I glance over to the far wall. The obnoxious, gold-framed oil painting hanging just above the fireplace is more than art. It conceals a safe. My dad has no clue I’ve known the code since I was ten, but it’s one of his many secrets I’ve kept over the years.

Only, this one might actually help me, which is new.

I glance in the direction of freedom, and then back toward the art.

“Shit,” I mumble again.

Moving at lightspeed across the room, I flip the painting at its hidden hinges. An array of glowing, green numbers glare back at me from underneath it. I punch in the six digits permanently etched in my memory. The buttons beep with every touch, and fucking Sterling’s anxiety has taken ahold of me now, too.

I press the last digit and … success. For a hot second, I swear I’m 007 in this bitch, before remembering the ticking clock. I peer inside the small space and take inventory.

A silver USB.

One of several pistols he owns.

A box of ammo.

The card I came for, and … a cell phone.

I fully intend to ignore everything except what I’ve been in search of, but I lose focus anyway, zeroing in on the dark screen resting at the back of the safe.

There could be a perfectly reasonable, innocent explanation for why my father—a respected real estate developer here in Cypress Pointe and beyond—has this in his possession.
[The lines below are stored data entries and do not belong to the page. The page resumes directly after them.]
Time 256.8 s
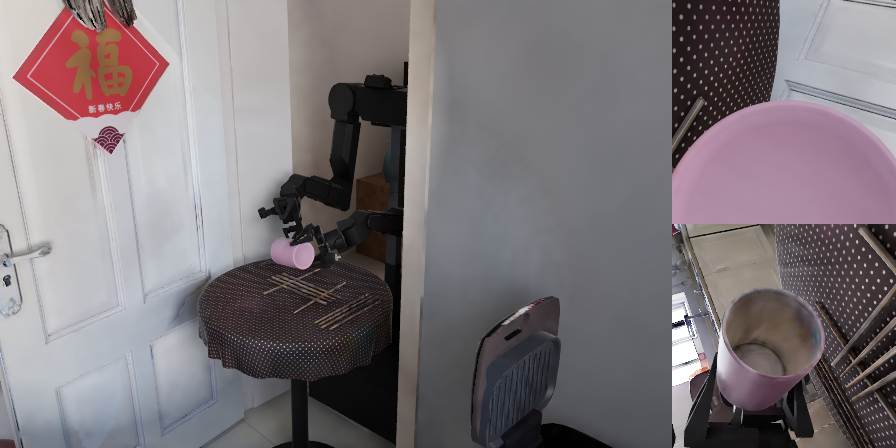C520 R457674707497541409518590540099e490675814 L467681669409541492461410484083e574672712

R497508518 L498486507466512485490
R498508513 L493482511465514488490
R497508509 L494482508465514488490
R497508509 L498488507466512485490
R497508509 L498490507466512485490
However, in order to believe that, I’d have to pretend not to know the man behind the mask.

He’s cold, manipulative, a shit father and husband—the dickhead trifecta.
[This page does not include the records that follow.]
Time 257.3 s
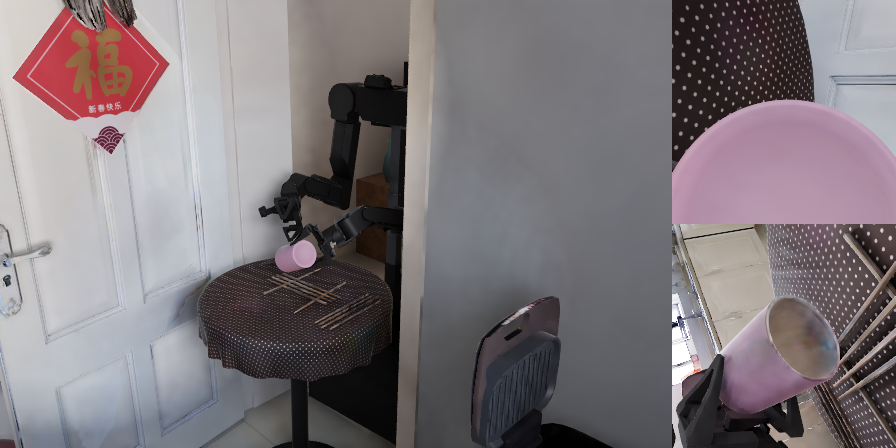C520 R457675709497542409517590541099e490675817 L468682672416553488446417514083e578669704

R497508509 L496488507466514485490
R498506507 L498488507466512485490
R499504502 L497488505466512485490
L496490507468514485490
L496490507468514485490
Temptation is too great. The phone is in my hands before I can talk myself out of it. Glancing over my shoulder quickly, I power it on. The fifteen or twenty seconds it takes for the thing to get going feel like hours. When it finally does come to life, I’m prompted to type in an access code. It could have been anything, but I didn’t have to try more than once. It was the same six numbers as the safe, the same as the passcode he chose for the elevator that grants access to their penthouse and ours.

My mother’s birthday.

A guilty habit, no doubt.

There aren’t many icons for apps, which means it’s not likely he uses it all that often. I start by scrolling through what seems to be a dummy email account set up for linking it to the phone. Nothing sent, nothing received. I move on. The next logical place to snoop is in the text messages and call log. Whatever may have been there at one point is gone now. So, I move on to the gallery and, immediately, I’m confused as hell.
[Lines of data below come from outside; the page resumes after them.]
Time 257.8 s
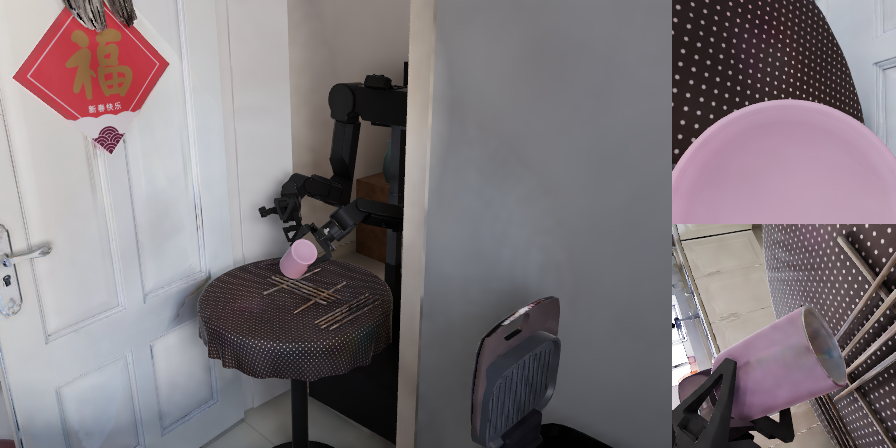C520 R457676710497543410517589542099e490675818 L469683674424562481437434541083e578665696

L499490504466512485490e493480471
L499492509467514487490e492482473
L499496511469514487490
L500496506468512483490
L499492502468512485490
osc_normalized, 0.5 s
In a different reality, I would’ve been shocked to find pics of some half-naked chick in my father’s possession, but I’m beyond thinking he’s infallible. Women are his weakness. It’s not even a secret at this point. But something does knock the wind out of me when I zoom in and have a clear view of her face.

Because I know the girl in the image.

Well, we haven’t met officially, but … I hadn’t forgotten her face.

I’d first laid eyes on her when she stood framed in flames at the bonfire, little over a month ago. She stood there, doe-eyed, innocent. Shit, you’d never guess that now, seeing what I’m seeing.

She’s posed on a white sheet, full lips smiling up at the camera for a selfie, tits exposed and pointing skyward. At the bonfire, I remember wondering what she’d look like naked, sprawled out in my bed just like this. In fact, if Parker hadn’t distracted me with her promise of ‘the best head I ever had’, I might’ve found out for myself.

P.S. Parker lied. Her head game is weak as hell, but I digress.

The girl in this picture couldn’t be any older than my brothers and me—eighteen, maybe not quite even. In other words, she’s way too young for my father.

I let my eyes drift lower, down the plane of smooth, tan skin, all the way to her navel ring. I find myself wondering if the frame hadn’t ended there, would I find her completely naked?

Realizing I’m actually lusting after this girl, I shake my head to clear it. When I refocus, my new goal is to connect the dots, determine what might’ve led up to the moment. The context is hard to gauge, though.

Had he been there when she captured the moment?

Was this her answer to a special request he made?